The NorDial project aims to create datasets, resources, and collect knowledge about the state of written Norwegian dialects on the web, especially in social media. The project has received 74,140 NOK from Tekst Hub to conduct further annotations.
Norway has a large amount of dialectal variation, as well as a general tolerance to its use in the public sphere. There are, however, few available resources to study this variation and its change over time and in more informal areas, e.g. on social media.
Nordial has already created a preliminary corpus of annotated tweets, which we are currently expanding. Furthermore, we are moving beyond classifying tweets, and have begun annotations for word-level dialect features, which should provide a much richer resource for predicting and analyzing dialectal traits used on social media.
Table of contents:
Norway has a large tolerance towards dialectal variation and, as such, one can find examples of dialectal use in many areas of the public sphere, including politics, news media, and social media.
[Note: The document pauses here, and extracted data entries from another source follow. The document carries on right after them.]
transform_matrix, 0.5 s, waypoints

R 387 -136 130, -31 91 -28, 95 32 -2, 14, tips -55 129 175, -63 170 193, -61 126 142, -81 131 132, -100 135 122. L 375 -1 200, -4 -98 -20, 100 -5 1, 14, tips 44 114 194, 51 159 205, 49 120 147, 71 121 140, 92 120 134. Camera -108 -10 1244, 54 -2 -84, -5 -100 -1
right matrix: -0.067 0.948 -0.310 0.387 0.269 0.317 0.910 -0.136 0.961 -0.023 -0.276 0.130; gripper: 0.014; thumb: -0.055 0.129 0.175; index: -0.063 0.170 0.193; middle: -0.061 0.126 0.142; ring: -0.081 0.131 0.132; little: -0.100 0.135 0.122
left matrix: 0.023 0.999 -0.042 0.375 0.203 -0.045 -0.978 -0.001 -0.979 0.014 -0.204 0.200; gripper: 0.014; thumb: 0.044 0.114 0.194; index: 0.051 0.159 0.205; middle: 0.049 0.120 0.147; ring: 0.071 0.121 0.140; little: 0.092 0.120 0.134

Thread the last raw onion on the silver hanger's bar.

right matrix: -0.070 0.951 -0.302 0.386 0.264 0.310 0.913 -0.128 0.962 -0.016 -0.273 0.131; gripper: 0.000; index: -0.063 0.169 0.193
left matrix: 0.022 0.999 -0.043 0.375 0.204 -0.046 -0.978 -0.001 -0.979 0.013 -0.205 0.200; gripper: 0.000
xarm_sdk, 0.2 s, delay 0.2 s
At the same time, there are two official main writing systems, i.e., Bokmål and Nynorsk, which offer prescriptive rules for how to write the spoken variants. This leads to a situation where people who typically use their dialect when speaking often revert to one of the written standards when writing. However, despite there being only two official writing systems, there is considerable variation within each system, as the result of years of language policies.
However, it is still natural that these standards have a regularizing effect on the written varieties of people who normally speak their dialect in most situations.
In NorDial, we are interested in knowing to what degree dialect users deviate from these established norms and use dialect traits when writing informal texts, e.g. on social media. This could also provide evidence of the vitality of certain dialectal traits.
We therefore work in two directions simultaneously:
- We create datasets of dialectal use on social media which could be of use both to NLP practioners, as well as linguists interested in dialects and social media.
- We develop state-of-the-art NLP models to detect these tweets automatically, as well as the linguistic features of dialectal tweets.
Finally, we will open source both the data and the models with the hope that they will benefit further research into this intriguing field of research.
This subrepository contains the data and models described in following paper: NorDial: A Preliminary Corpus of Written Norwegian Dialect Use. Specifically it contains Norwegian tweets labeled as Bokmål, Nynorsk, Dialectal, or Mixed (see paper and further documents in the subrepo for details).
- Corresponding organizers
- Annotators
- Alexandra Wittemann
- Marie Emerentze Fleisje
- Erik Holten
The data is distributed under a Creative Commons Attribution-NonCommercial licence (CC BY-NC 4.0), access the full license text here: https://creativecommons.org/licenses/by-nc/4.0/
The licence is motivated by the need to block the possibility of third parties redistributing the orignal reviews for commercial purposes. Note that machine learned models, extracted lexicons, embeddings, and similar resources that are created on the basis of the corpus are not considered to contain the original data and so can be freely used also for commercial purposes despite the non-commercial condition.